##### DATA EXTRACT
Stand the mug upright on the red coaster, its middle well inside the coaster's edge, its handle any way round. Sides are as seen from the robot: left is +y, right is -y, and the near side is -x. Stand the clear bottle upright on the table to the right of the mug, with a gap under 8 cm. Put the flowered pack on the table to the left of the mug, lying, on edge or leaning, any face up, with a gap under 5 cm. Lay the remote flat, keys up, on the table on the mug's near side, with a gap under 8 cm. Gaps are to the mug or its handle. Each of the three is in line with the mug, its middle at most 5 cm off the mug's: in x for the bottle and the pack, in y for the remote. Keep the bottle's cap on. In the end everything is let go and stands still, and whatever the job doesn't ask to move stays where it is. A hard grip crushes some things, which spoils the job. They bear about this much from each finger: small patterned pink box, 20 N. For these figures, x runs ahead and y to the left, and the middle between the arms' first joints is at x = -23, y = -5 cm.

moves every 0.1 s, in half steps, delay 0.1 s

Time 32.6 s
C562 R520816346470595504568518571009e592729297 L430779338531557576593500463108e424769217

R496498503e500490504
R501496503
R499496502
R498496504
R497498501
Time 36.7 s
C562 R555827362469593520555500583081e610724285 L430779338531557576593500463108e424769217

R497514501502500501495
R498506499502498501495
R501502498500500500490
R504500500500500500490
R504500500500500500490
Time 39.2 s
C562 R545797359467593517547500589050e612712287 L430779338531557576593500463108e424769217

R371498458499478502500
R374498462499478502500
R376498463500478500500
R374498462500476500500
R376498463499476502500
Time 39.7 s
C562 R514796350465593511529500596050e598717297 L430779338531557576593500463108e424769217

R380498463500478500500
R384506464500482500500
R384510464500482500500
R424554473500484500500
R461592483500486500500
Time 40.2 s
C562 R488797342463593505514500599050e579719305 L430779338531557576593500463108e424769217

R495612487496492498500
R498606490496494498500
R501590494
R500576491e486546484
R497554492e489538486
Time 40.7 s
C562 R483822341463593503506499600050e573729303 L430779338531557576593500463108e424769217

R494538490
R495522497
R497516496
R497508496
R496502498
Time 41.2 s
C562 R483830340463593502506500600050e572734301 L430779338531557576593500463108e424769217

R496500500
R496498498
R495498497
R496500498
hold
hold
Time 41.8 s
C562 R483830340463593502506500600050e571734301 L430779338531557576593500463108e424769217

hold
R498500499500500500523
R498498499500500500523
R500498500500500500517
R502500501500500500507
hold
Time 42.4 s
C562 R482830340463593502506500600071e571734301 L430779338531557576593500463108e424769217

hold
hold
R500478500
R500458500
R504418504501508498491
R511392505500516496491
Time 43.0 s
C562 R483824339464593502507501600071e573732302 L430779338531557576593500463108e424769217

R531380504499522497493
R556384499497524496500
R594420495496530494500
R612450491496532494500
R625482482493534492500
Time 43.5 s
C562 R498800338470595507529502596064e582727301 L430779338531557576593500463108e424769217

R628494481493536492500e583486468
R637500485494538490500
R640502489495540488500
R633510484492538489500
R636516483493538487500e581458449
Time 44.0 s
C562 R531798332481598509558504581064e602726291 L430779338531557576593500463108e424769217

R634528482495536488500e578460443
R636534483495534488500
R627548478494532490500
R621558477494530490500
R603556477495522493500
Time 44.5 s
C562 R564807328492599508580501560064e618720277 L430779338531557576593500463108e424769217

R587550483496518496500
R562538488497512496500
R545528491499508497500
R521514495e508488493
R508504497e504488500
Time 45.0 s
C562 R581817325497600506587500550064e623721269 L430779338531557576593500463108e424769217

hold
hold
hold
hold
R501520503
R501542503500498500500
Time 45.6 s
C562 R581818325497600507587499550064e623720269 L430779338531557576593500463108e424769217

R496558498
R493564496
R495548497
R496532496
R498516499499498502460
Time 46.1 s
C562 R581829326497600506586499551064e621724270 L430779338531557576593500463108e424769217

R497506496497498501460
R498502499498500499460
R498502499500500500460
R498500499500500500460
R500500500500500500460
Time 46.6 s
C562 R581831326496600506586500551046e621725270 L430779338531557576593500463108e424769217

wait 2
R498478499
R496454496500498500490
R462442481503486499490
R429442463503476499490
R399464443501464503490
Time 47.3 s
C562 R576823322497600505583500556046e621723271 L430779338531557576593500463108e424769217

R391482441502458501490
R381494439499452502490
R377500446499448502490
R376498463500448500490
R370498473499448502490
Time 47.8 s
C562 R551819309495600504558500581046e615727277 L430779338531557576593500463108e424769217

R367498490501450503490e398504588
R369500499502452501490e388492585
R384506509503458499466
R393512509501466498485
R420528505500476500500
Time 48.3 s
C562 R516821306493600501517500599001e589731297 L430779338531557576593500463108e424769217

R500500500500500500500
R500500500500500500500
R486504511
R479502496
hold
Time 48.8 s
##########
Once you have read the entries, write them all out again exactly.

Stand the mug upright on the red coaster, its middle well inside the coaster's edge, its handle any way round. Sides are as seen from the robot: left is +y, right is -y, and the near side is -x. Stand the clear bottle upright on the table to the right of the mug, with a gap under 8 cm. Put the flowered pack on the table to the left of the mug, lying, on edge or leaning, any face up, with a gap under 5 cm. Lay the remote flat, keys up, on the table on the mug's near side, with a gap under 8 cm. Gaps are to the mug or its handle. Each of the three is in line with the mug, its middle at most 5 cm off the mug's: in x for the bottle and the pack, in y for the remote. Keep the bottle's cap on. In the end everything is let go and stands still, and whatever the job doesn't ask to move stays where it is. A hard grip crushes some things, which spoils the job. They bear about this much from each finger: small patterned pink box, 20 N. For these figures, x runs ahead and y to the left, and the middle between the arms' first joints is at x = -23, y = -5 cm.

moves every 0.1 s, in half steps, delay 0.1 s

Time 32.6 s
C562 R520816346470595504568518571009e592729297 L430779338531557576593500463108e424769217

R496498503e500490504
R501496503
R499496502
R498496504
R497498501
Time 36.7 s
C562 R555827362469593520555500583081e610724285 L430779338531557576593500463108e424769217

R497514501502500501495
R498506499502498501495
R501502498500500500490
R504500500500500500490
R504500500500500500490
Time 39.2 s
C562 R545797359467593517547500589050e612712287 L430779338531557576593500463108e424769217

R371498458499478502500
R374498462499478502500
R376498463500478500500
R374498462500476500500
R376498463499476502500
Time 39.7 s
C562 R514796350465593511529500596050e598717297 L430779338531557576593500463108e424769217

R380498463500478500500
R384506464500482500500
R384510464500482500500
R424554473500484500500
R461592483500486500500
Time 40.2 s
C562 R488797342463593505514500599050e579719305 L430779338531557576593500463108e424769217

R495612487496492498500
R498606490496494498500
R501590494
R500576491e486546484
R497554492e489538486
Time 40.7 s
C562 R483822341463593503506499600050e573729303 L430779338531557576593500463108e424769217

R494538490
R495522497
R497516496
R497508496
R496502498
Time 41.2 s
C562 R483830340463593502506500600050e572734301 L430779338531557576593500463108e424769217

R496500500
R496498498
R495498497
R496500498
hold
hold
Time 41.8 s
C562 R483830340463593502506500600050e571734301 L430779338531557576593500463108e424769217

hold
R498500499500500500523
R498498499500500500523
R500498500500500500517
R502500501500500500507
hold
Time 42.4 s
C562 R482830340463593502506500600071e571734301 L430779338531557576593500463108e424769217

hold
hold
R500478500
R500458500
R504418504501508498491
R511392505500516496491
Time 43.0 s
C562 R483824339464593502507501600071e573732302 L430779338531557576593500463108e424769217

R531380504499522497493
R556384499497524496500
R594420495496530494500
R612450491496532494500
R625482482493534492500
Time 43.5 s
C562 R498800338470595507529502596064e582727301 L430779338531557576593500463108e424769217

R628494481493536492500e583486468
R637500485494538490500
R640502489495540488500
R633510484492538489500
R636516483493538487500e581458449
Time 44.0 s
C562 R531798332481598509558504581064e602726291 L430779338531557576593500463108e424769217

R634528482495536488500e578460443
R636534483495534488500
R627548478494532490500
R621558477494530490500
R603556477495522493500
Time 44.5 s
C562 R564807328492599508580501560064e618720277 L430779338531557576593500463108e424769217

R587550483496518496500
R562538488497512496500
R545528491499508497500
R521514495e508488493
R508504497e504488500
Time 45.0 s
C562 R581817325497600506587500550064e623721269 L430779338531557576593500463108e424769217

hold
hold
hold
hold
R501520503
R501542503500498500500
Time 45.6 s
C562 R581818325497600507587499550064e623720269 L430779338531557576593500463108e424769217

R496558498
R493564496
R495548497
R496532496
R498516499499498502460
Time 46.1 s
C562 R581829326497600506586499551064e621724270 L430779338531557576593500463108e424769217

R497506496497498501460
R498502499498500499460
R498502499500500500460
R498500499500500500460
R500500500500500500460
Time 46.6 s
C562 R581831326496600506586500551046e621725270 L430779338531557576593500463108e424769217

wait 2
R498478499
R496454496500498500490
R462442481503486499490
R429442463503476499490
R399464443501464503490
Time 47.3 s
C562 R576823322497600505583500556046e621723271 L430779338531557576593500463108e424769217

R391482441502458501490
R381494439499452502490
R377500446499448502490
R376498463500448500490
R370498473499448502490
Time 47.8 s
C562 R551819309495600504558500581046e615727277 L430779338531557576593500463108e424769217

R367498490501450503490e398504588
R369500499502452501490e388492585
R384506509503458499466
R393512509501466498485
R420528505500476500500
Time 48.3 s
C562 R516821306493600501517500599001e589731297 L430779338531557576593500463108e424769217

R500500500500500500500
R500500500500500500500
R486504511
R479502496
hold
Time 48.8 s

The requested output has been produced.